The siege of Maastricht was the last and most major military action during the campaign. The siege itself lasted from 9 June until 22 August, the siege was fought between the Dutch States Army led by Frederick and Horace Vere and the combined forces of the Spanish and Imperial armies. The outnumbered Dutch forces successfully besieged the city, bringing it under Dutch control.

==Aftermath==
Even though the campaign was a success for the Dutch, the cities of Venlo and Roermond would be recaptured by Spanish forces under Cardinal-Infante Ferdinand during his counter-offensive in the summer of 1637. The Cardinal-Infante would also fully cut off Maastricht through doing so and prevent any further Dutch attacks from the Meuse in the future. The city of Maastricht would be besieged again in 1634 by Spanish forces, but without success. The campaign resulted in Maastricht falling entirely into Dutch hands. Maastricht would become one of the most important Dutch fortresses and was besieged in 1673, 1676, 1748, 1793 and 1794.

==Sources==
- Roberts, Andrew (2020). "De grootste veldheren uit de vroegmoderne tijd, 1584-1865"

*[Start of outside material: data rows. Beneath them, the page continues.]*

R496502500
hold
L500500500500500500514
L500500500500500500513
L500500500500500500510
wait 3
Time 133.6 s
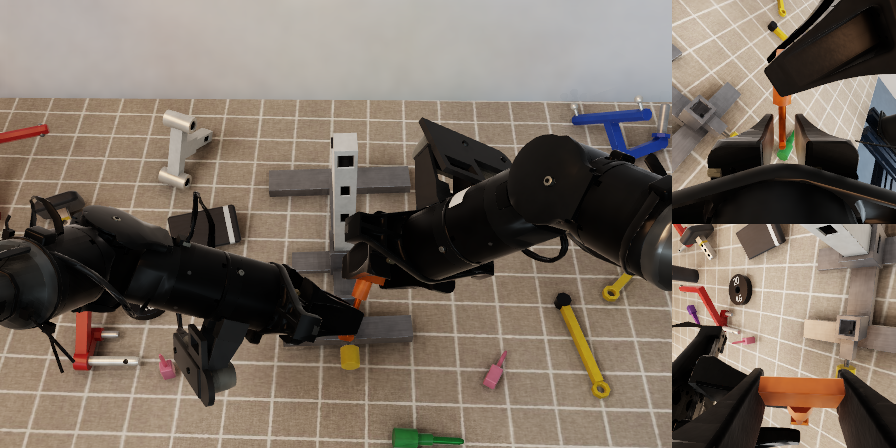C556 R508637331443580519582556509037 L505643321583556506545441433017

- Kollewijn, A.M. (1878). "Leerboek der vaderlandsche geschiedenis, Volume 1"
- Graddesz Hellinga, Gerben (2016). "Geschiedenis van Oranje: de canon van ons Koninklijk Huis"
- Wagenaar, Jan (1754). "Vaderlandsche historie: vervattende de geschiedenissen der nu Vereenigde Nederlanden, inzonderheid die van Holland, van de vroegste tyden af: Uit de geloofwaardigste schryvers en egte gedenkstukken samengesteld. Met konstplaaten en kaarten opgehelderd, Volume 11"
- Vereeniging "Die Haghe" (1896). "Catalogus van de tentoonstelling ter herinnering aan den 300jarigen geboortedag van Constantijn Huygen"
- Krugten, Hermanus (1875). "Het mirakuleus beeld van Onze Lieve Vrouw in 't Zand te Roermond en de waardige Joanna van Randenraedt"
- Parker, Geoffrey (1990). "The Dutch Revolt"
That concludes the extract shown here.